4279487478_2310f98409.jpgVoici le temps des confitures...

Celles de Bar-le-Duc, ne sont pas, comme la plupart des gens le croient, des confitures ordinaires. Ce sont des confitures de groseilles ; oui, mais fabriquées d'une façon spéciale, et avec quel soin ! Vous en jugerez par la description rapide des diverses phases de l'opération. Dans les jardins et les vergers, les groseilles mûrissent. parmi la verdure des arbrisseaux qui les portent, elles apparaissent. Les rouges, en petites grappes au grain de rubis ; les blanches, comme des perles d'ambre.

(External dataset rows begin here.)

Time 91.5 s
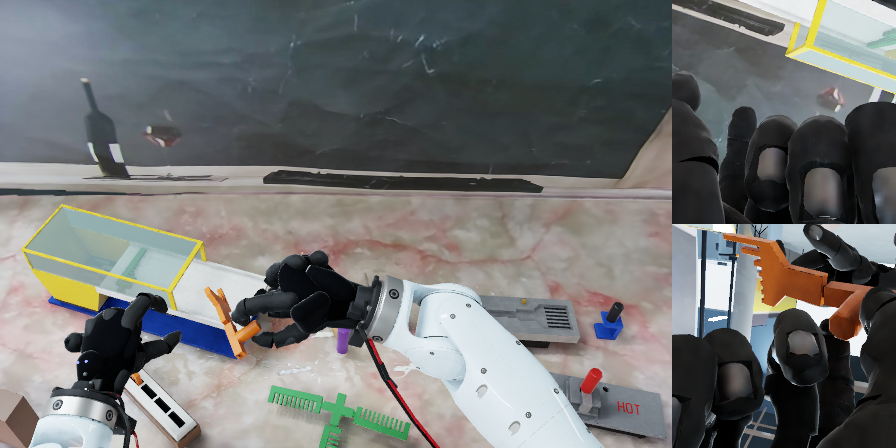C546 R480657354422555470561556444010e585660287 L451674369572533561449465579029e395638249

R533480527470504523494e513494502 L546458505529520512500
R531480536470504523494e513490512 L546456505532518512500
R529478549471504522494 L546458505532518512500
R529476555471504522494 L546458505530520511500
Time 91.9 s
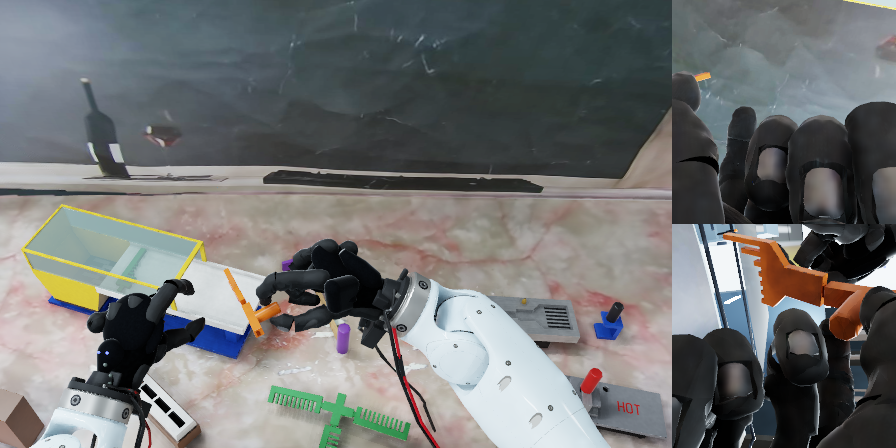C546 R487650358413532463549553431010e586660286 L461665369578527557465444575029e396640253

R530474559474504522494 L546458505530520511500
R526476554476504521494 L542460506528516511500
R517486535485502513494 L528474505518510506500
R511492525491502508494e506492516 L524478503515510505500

On procède à la cueillette. première opération délicate : elle doit s'effectuer au moment propice, quand le fruit est mûr à point : il ne faut pas qu'il le soit trop : les grains trop mûrs s'écraseraient pendant l'épépinage. pas assez mûr cet épépinage deviendrait  plus difficile. Dans la cueillette un choix est fait : seules les belles grappes sont coupées puis délicatement déposées dans de petits paniers, par faible quantité d'un kilo, deux tout au plus. On porte alors les groseilles chez les confituriers : ceux-ci les pèsent et les disposent par petites quantités dans des saladiers. 

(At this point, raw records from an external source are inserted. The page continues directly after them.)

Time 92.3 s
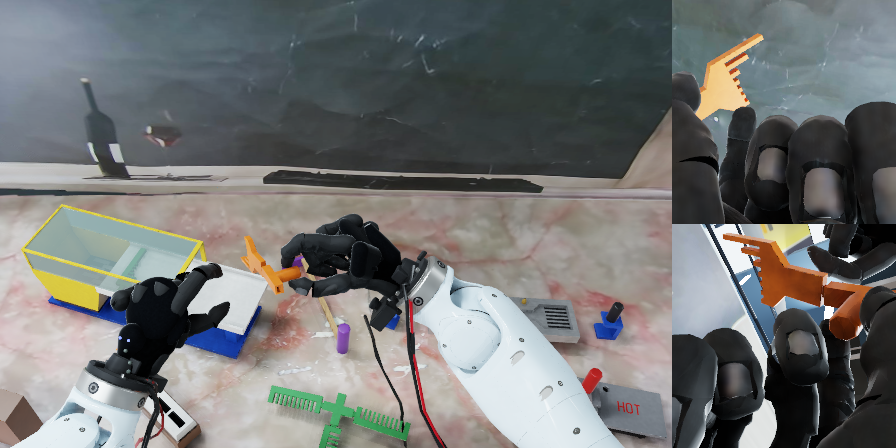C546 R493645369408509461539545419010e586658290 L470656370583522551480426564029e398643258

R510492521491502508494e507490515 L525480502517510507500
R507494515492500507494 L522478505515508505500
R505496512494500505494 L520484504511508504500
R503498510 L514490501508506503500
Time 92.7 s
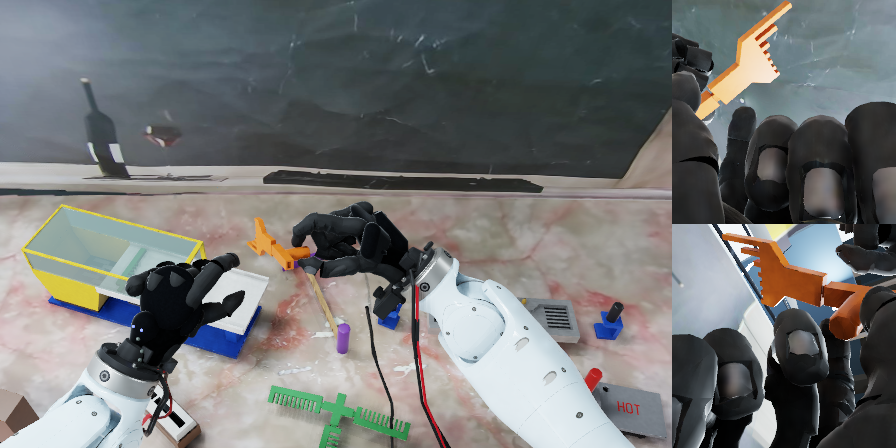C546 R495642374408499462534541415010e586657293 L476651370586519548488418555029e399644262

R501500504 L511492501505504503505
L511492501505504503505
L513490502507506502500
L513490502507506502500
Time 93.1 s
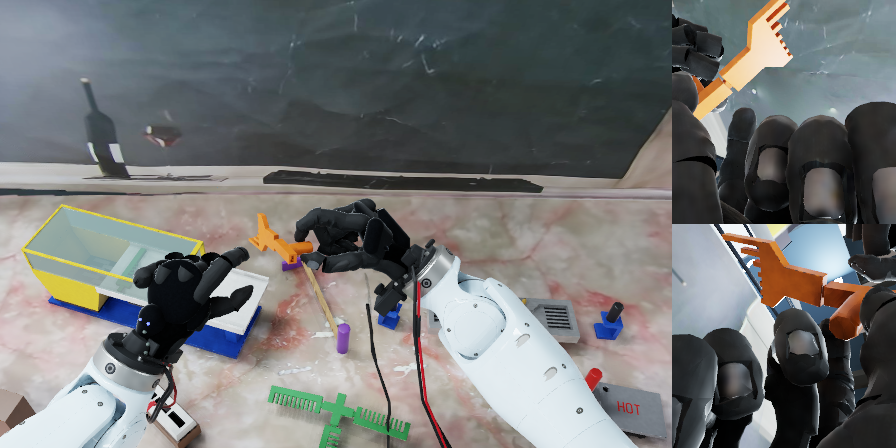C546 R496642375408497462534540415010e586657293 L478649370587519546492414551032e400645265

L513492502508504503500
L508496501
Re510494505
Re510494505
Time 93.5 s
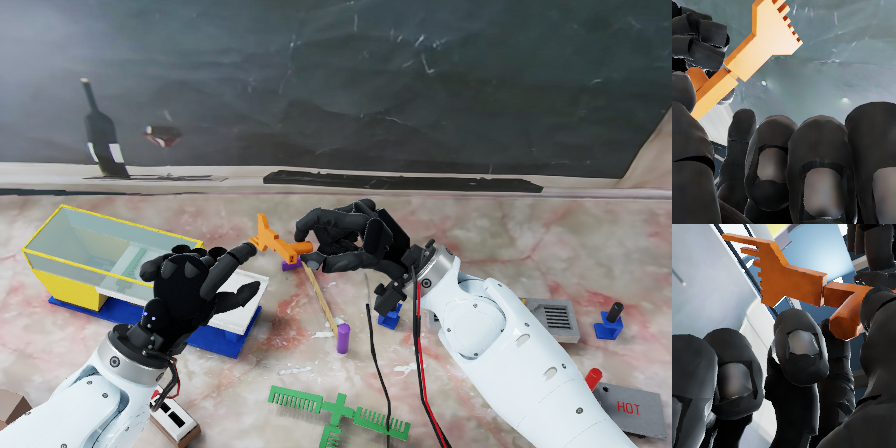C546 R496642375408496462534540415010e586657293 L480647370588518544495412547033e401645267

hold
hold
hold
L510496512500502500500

Commence alors la délicate opération appelée " l'épépinage ". Seuls les doigts légers des femmes et des fillettes peuvent la réussir. Chaque grain est détaché de la tige de chaque grappe, au ciseau de façon à lui conserver une toute petite queue, puis pris séparément. Avec un morceau de plume, un cure-dent par exemple, on enlève de ce grain tous les pépins, de façon à laisser dans la peau la pulpe intacte. Il y a un tour de main à attraper qui ne s'acquiert que par une longue pratique. On est étonné de constater à quel degré de rapidité et d'habilité sont parvenues certaines Barisiennes. Une fois les grains dépourvus de pépins ils sont rapportés chez les confituriers, dans les saladiers.

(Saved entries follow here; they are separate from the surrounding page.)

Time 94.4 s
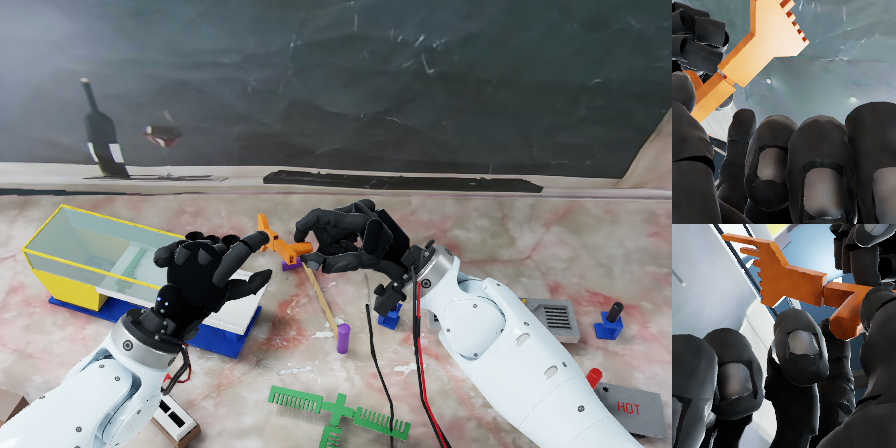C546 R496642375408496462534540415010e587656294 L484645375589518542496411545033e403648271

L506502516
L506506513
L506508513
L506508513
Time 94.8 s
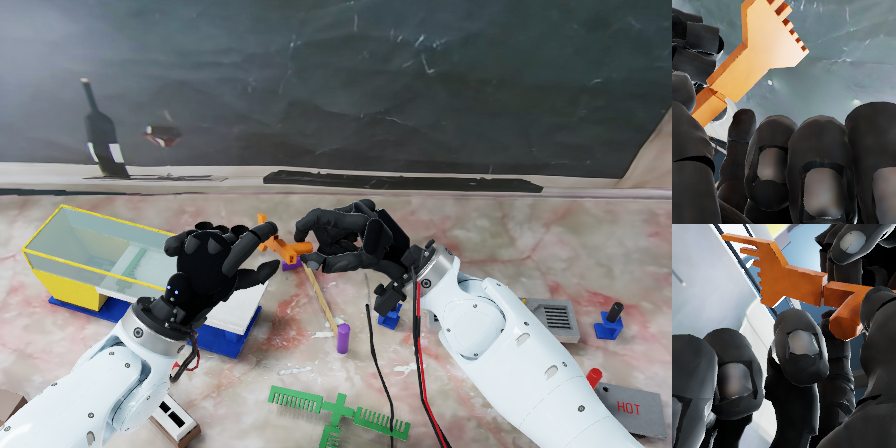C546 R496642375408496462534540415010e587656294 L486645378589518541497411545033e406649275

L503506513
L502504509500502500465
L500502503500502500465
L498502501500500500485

 L'opération de la cuisson reste une des plus délicates. les groseilles ne se cuisent qu'à feu doux, dans de petites bassines de cuivre, d'une propreté impeccable et toujours en petites quantités. Quel travail minutieux !Quel souci scrupuleux ! Il faut doser savamment le sirop de sucre, régler le feu de telle façon que rien ne brûle et que tout en étant cuits, les grains de groseilles gardent leur couleur, leur saveur, leur fraîcheur.

La cuisson terminée, on remplit avec une cuillère, des pots de verre, d'une forme spéciale et caractéristique, particulière à la confiture de Bar et qui sont d'ailleurs fabriqués dans la Meuse. Les pots sont hermétiquement bouchés, étiquetés, mis en gracieuses boîtes de carton et expédiés.

Les longues années de guerre, les exigences du rationnement en sucre avaient gêné considérablement l'industrie des confitures de Bar-le-Duc. Ces mauvais temps sont passés et aujourd'hui cette industrie prend un essor nouveau : son développement se précise et s'affirme ; ces résultats sont dus à la fidélité des méthodes traditionnelles.

Évidemment, les confitures de Bar n'ont pas échappé à la concurrence ou mieux à la fabrication étrangère.Les Allemands avaient essayé de fabriquer des confitures de Bar-le-Duc...En Germanie...Oui, mais ce que les   Allemands n'ont pas pu trouver, c'est ce secret de la cuisson, qui fait les confitures de Bar-le-Duc uniques au monde. Secret que les confituriers de la ville gardent jalousement et ne transmettent qu'à leurs descendants.